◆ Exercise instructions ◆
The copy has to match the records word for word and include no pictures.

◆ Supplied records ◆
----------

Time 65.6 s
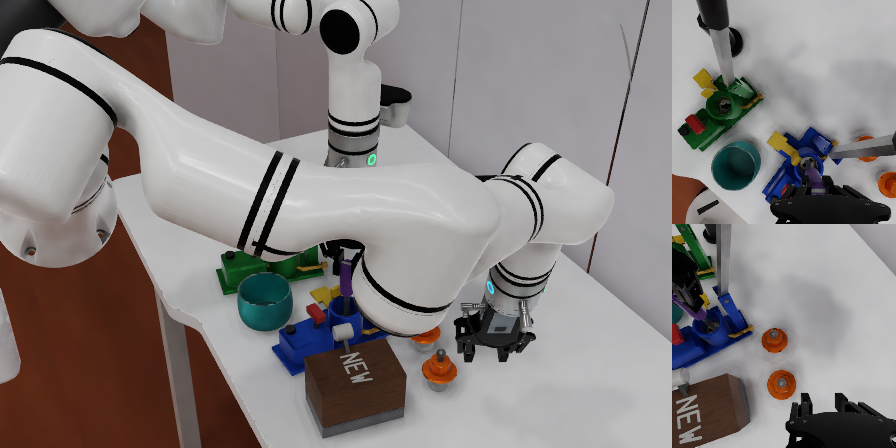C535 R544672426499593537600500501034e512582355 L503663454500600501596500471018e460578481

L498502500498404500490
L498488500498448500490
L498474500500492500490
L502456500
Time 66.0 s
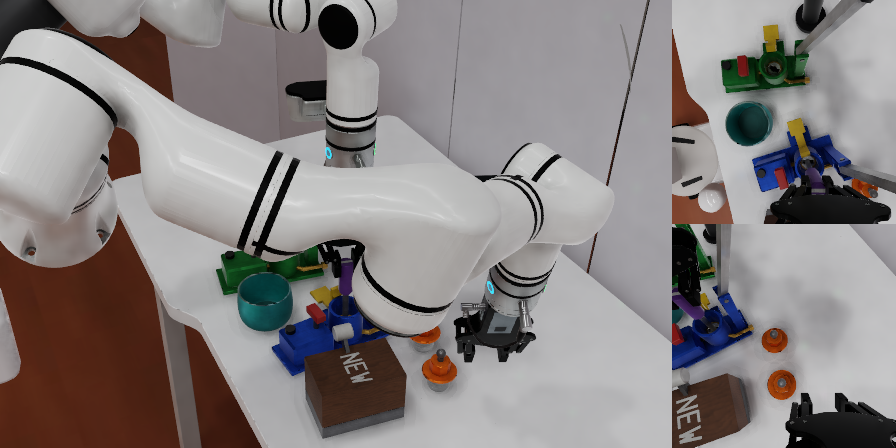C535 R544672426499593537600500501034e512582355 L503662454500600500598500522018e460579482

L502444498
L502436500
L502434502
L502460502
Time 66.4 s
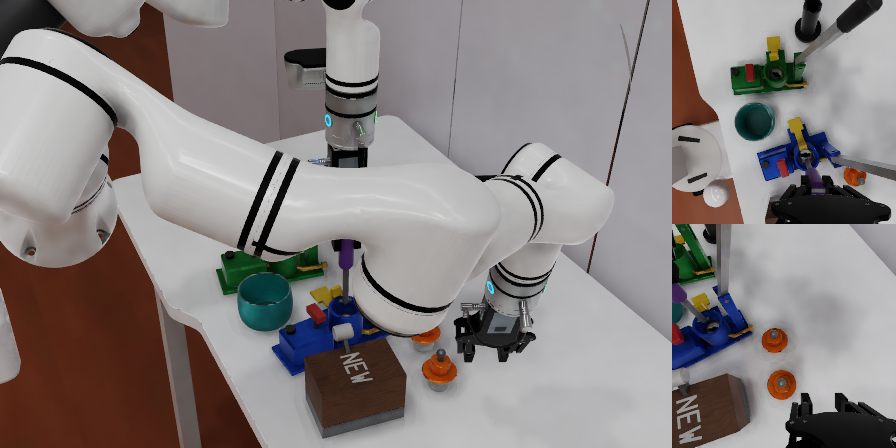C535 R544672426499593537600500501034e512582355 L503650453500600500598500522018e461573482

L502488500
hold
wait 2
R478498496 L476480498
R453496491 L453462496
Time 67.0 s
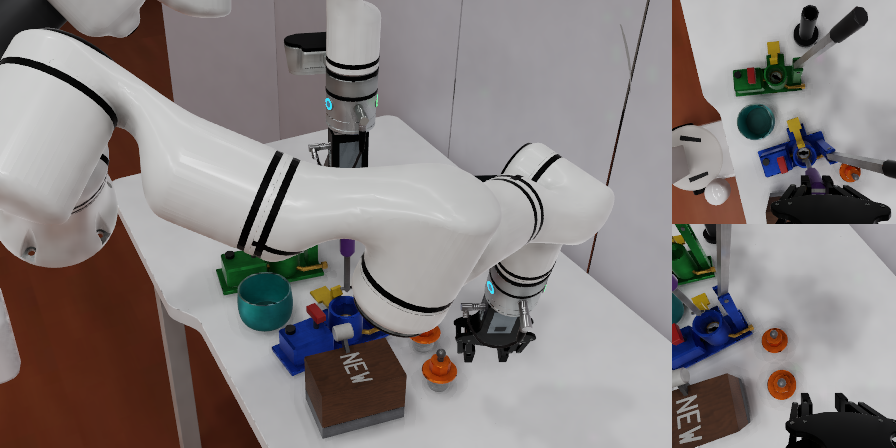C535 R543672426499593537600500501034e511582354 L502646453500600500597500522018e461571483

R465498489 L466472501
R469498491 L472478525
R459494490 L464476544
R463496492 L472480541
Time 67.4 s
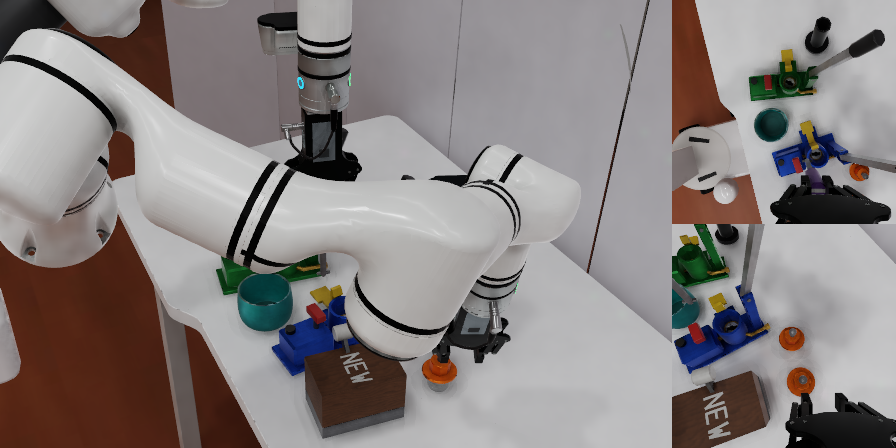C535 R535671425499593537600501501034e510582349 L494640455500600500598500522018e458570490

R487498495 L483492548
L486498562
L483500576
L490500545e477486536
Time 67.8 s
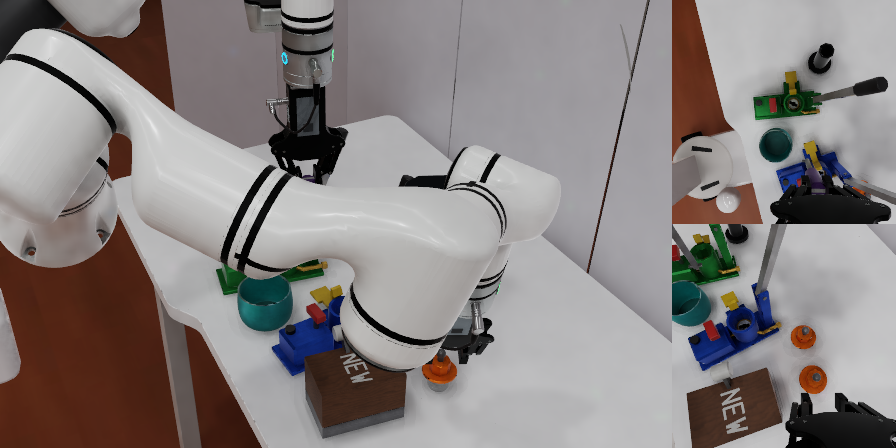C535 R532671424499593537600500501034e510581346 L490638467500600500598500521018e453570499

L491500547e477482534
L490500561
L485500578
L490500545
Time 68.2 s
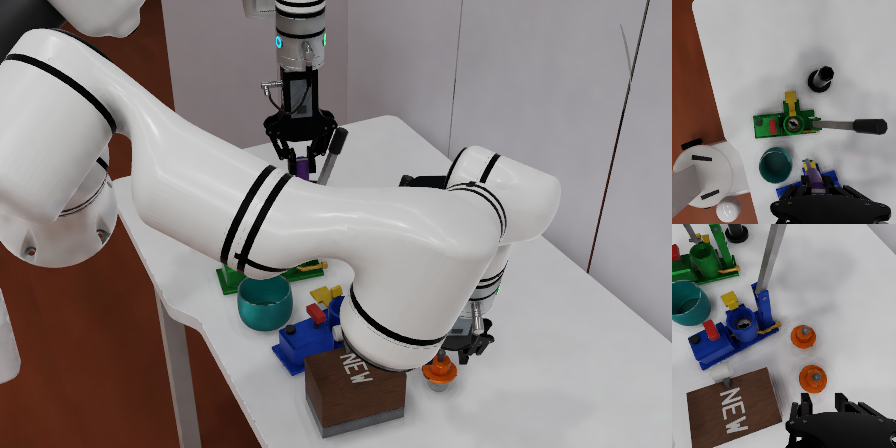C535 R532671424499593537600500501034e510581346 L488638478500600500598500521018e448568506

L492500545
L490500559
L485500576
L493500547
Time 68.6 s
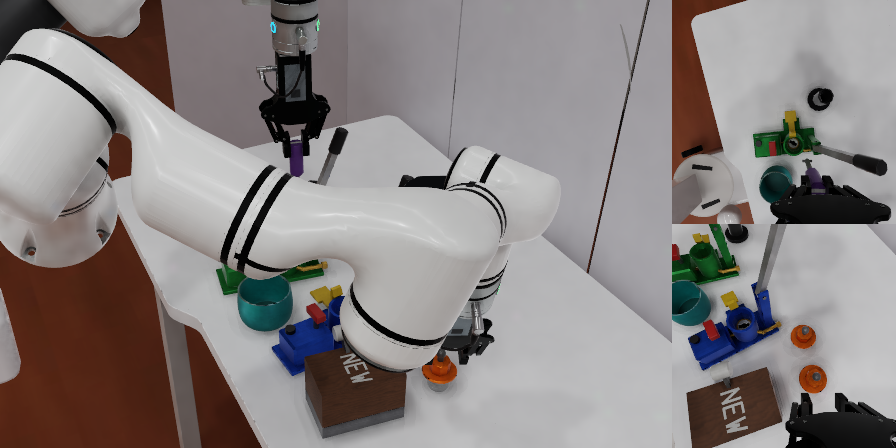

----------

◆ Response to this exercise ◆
Time 65.6 s
C535 R544672426499593537600500501034e512582355 L503663454500600501596500471018e460578481

L498502500498404500490
L498488500498448500490
L498474500500492500490
L502456500
Time 66.0 s
C535 R544672426499593537600500501034e512582355 L503662454500600500598500522018e460579482

L502444498
L502436500
L502434502
L502460502
Time 66.4 s
C535 R544672426499593537600500501034e512582355 L503650453500600500598500522018e461573482

L502488500
hold
wait 2
R478498496 L476480498
R453496491 L453462496
Time 67.0 s
C535 R543672426499593537600500501034e511582354 L502646453500600500597500522018e461571483

R465498489 L466472501
R469498491 L472478525
R459494490 L464476544
R463496492 L472480541
Time 67.4 s
C535 R535671425499593537600501501034e510582349 L494640455500600500598500522018e458570490

R487498495 L483492548
L486498562
L483500576
L490500545e477486536
Time 67.8 s
C535 R532671424499593537600500501034e510581346 L490638467500600500598500521018e453570499

L491500547e477482534
L490500561
L485500578
L490500545
Time 68.2 s
C535 R532671424499593537600500501034e510581346 L488638478500600500598500521018e448568506

L492500545
L490500559
L485500576
L493500547
Time 68.6 s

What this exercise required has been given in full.